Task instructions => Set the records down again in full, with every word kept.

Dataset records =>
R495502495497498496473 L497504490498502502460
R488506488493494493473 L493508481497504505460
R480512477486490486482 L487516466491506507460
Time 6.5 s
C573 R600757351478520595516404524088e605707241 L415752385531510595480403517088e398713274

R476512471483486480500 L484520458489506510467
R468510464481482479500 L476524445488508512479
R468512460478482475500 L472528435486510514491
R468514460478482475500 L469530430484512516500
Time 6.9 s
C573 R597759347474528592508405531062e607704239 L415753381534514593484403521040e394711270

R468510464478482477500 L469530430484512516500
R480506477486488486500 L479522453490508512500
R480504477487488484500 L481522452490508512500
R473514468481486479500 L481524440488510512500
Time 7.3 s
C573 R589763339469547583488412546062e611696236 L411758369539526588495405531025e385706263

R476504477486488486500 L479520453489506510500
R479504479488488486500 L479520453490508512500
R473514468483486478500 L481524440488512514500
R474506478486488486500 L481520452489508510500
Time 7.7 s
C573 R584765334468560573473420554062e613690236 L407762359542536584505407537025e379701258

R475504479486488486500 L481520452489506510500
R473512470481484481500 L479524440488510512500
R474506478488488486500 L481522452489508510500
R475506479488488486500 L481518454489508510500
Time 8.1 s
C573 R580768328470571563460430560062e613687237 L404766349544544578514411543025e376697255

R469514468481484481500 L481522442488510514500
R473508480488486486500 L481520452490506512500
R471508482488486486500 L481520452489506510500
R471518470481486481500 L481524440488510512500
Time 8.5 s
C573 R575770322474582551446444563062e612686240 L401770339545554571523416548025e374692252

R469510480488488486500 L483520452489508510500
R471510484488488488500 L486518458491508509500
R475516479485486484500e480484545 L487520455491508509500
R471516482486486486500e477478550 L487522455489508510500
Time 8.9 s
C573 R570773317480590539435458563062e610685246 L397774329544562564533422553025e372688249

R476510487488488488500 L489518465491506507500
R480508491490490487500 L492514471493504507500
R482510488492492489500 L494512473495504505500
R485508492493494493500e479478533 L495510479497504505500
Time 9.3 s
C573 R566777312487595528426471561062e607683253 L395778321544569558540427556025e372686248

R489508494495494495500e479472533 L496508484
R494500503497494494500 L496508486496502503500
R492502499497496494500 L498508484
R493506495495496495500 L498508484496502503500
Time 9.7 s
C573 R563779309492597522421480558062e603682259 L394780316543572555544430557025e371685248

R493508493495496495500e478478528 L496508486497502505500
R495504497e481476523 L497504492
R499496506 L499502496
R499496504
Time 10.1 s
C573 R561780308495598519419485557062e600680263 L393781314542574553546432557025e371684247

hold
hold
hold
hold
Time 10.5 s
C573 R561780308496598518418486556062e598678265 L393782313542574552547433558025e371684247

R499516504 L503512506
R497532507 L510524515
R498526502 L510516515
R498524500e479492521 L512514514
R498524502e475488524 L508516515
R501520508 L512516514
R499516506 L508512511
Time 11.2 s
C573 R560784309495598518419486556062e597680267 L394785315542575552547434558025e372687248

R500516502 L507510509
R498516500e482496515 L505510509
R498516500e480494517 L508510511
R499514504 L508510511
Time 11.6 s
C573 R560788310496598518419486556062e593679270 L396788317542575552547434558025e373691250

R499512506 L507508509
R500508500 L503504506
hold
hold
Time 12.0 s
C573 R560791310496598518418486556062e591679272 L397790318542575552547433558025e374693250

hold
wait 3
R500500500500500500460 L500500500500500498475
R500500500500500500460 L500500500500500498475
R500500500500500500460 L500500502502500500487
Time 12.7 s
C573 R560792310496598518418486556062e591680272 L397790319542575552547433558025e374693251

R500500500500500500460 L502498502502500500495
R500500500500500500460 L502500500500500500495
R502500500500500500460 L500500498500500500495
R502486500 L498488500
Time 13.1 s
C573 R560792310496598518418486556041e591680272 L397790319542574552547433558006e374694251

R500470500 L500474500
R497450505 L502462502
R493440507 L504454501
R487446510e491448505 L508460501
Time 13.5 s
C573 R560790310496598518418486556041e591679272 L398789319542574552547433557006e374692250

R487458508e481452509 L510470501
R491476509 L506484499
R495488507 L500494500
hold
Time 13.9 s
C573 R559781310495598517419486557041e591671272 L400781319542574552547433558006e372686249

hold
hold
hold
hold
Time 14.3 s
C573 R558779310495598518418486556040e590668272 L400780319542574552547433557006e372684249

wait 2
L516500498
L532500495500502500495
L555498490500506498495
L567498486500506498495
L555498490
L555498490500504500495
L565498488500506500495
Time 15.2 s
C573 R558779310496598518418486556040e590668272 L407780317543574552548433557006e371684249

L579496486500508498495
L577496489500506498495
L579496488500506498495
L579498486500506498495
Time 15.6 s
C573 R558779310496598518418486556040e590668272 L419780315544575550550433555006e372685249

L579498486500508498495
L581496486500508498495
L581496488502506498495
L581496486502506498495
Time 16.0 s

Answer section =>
R495502495497498496473 L497504490498502502460
R488506488493494493473 L493508481497504505460
R480512477486490486482 L487516466491506507460
Time 6.5 s
C573 R600757351478520595516404524088e605707241 L415752385531510595480403517088e398713274

R476512471483486480500 L484520458489506510467
R468510464481482479500 L476524445488508512479
R468512460478482475500 L472528435486510514491
R468514460478482475500 L469530430484512516500
Time 6.9 s
C573 R597759347474528592508405531062e607704239 L415753381534514593484403521040e394711270

R468510464478482477500 L469530430484512516500
R480506477486488486500 L479522453490508512500
R480504477487488484500 L481522452490508512500
R473514468481486479500 L481524440488510512500
Time 7.3 s
C573 R589763339469547583488412546062e611696236 L411758369539526588495405531025e385706263

R476504477486488486500 L479520453489506510500
R479504479488488486500 L479520453490508512500
R473514468483486478500 L481524440488512514500
R474506478486488486500 L481520452489508510500
Time 7.7 s
C573 R584765334468560573473420554062e613690236 L407762359542536584505407537025e379701258

R475504479486488486500 L481520452489506510500
R473512470481484481500 L479524440488510512500
R474506478488488486500 L481522452489508510500
R475506479488488486500 L481518454489508510500
Time 8.1 s
C573 R580768328470571563460430560062e613687237 L404766349544544578514411543025e376697255

R469514468481484481500 L481522442488510514500
R473508480488486486500 L481520452490506512500
R471508482488486486500 L481520452489506510500
R471518470481486481500 L481524440488510512500
Time 8.5 s
C573 R575770322474582551446444563062e612686240 L401770339545554571523416548025e374692252

R469510480488488486500 L483520452489508510500
R471510484488488488500 L486518458491508509500
R475516479485486484500e480484545 L487520455491508509500
R471516482486486486500e477478550 L487522455489508510500
Time 8.9 s
C573 R570773317480590539435458563062e610685246 L397774329544562564533422553025e372688249

R476510487488488488500 L489518465491506507500
R480508491490490487500 L492514471493504507500
R482510488492492489500 L494512473495504505500
R485508492493494493500e479478533 L495510479497504505500
Time 9.3 s
C573 R566777312487595528426471561062e607683253 L395778321544569558540427556025e372686248

R489508494495494495500e479472533 L496508484
R494500503497494494500 L496508486496502503500
R492502499497496494500 L498508484
R493506495495496495500 L498508484496502503500
Time 9.7 s
C573 R563779309492597522421480558062e603682259 L394780316543572555544430557025e371685248

R493508493495496495500e478478528 L496508486497502505500
R495504497e481476523 L497504492
R499496506 L499502496
R499496504
Time 10.1 s
C573 R561780308495598519419485557062e600680263 L393781314542574553546432557025e371684247

hold
hold
hold
hold
Time 10.5 s
C573 R561780308496598518418486556062e598678265 L393782313542574552547433558025e371684247

R499516504 L503512506
R497532507 L510524515
R498526502 L510516515
R498524500e479492521 L512514514
R498524502e475488524 L508516515
R501520508 L512516514
R499516506 L508512511
Time 11.2 s
C573 R560784309495598518419486556062e597680267 L394785315542575552547434558025e372687248

R500516502 L507510509
R498516500e482496515 L505510509
R498516500e480494517 L508510511
R499514504 L508510511
Time 11.6 s
C573 R560788310496598518419486556062e593679270 L396788317542575552547434558025e373691250

R499512506 L507508509
R500508500 L503504506
hold
hold
Time 12.0 s
C573 R560791310496598518418486556062e591679272 L397790318542575552547433558025e374693250

hold
wait 3
R500500500500500500460 L500500500500500498475
R500500500500500500460 L500500500500500498475
R500500500500500500460 L500500502502500500487
Time 12.7 s
C573 R560792310496598518418486556062e591680272 L397790319542575552547433558025e374693251

R500500500500500500460 L502498502502500500495
R500500500500500500460 L502500500500500500495
R502500500500500500460 L500500498500500500495
R502486500 L498488500
Time 13.1 s
C573 R560792310496598518418486556041e591680272 L397790319542574552547433558006e374694251

R500470500 L500474500
R497450505 L502462502
R493440507 L504454501
R487446510e491448505 L508460501
Time 13.5 s
C573 R560790310496598518418486556041e591679272 L398789319542574552547433557006e374692250

R487458508e481452509 L510470501
R491476509 L506484499
R495488507 L500494500
hold
Time 13.9 s
C573 R559781310495598517419486557041e591671272 L400781319542574552547433558006e372686249

hold
hold
hold
hold
Time 14.3 s
C573 R558779310495598518418486556040e590668272 L400780319542574552547433557006e372684249

wait 2
L516500498
L532500495500502500495
L555498490500506498495
L567498486500506498495
L555498490
L555498490500504500495
L565498488500506500495
Time 15.2 s
C573 R558779310496598518418486556040e590668272 L407780317543574552548433557006e371684249

L579496486500508498495
L577496489500506498495
L579496488500506498495
L579498486500506498495
Time 15.6 s
C573 R558779310496598518418486556040e590668272 L419780315544575550550433555006e372685249

L579498486500508498495
L581496486500508498495
L581496488502506498495
L581496486502506498495
Time 16.0 s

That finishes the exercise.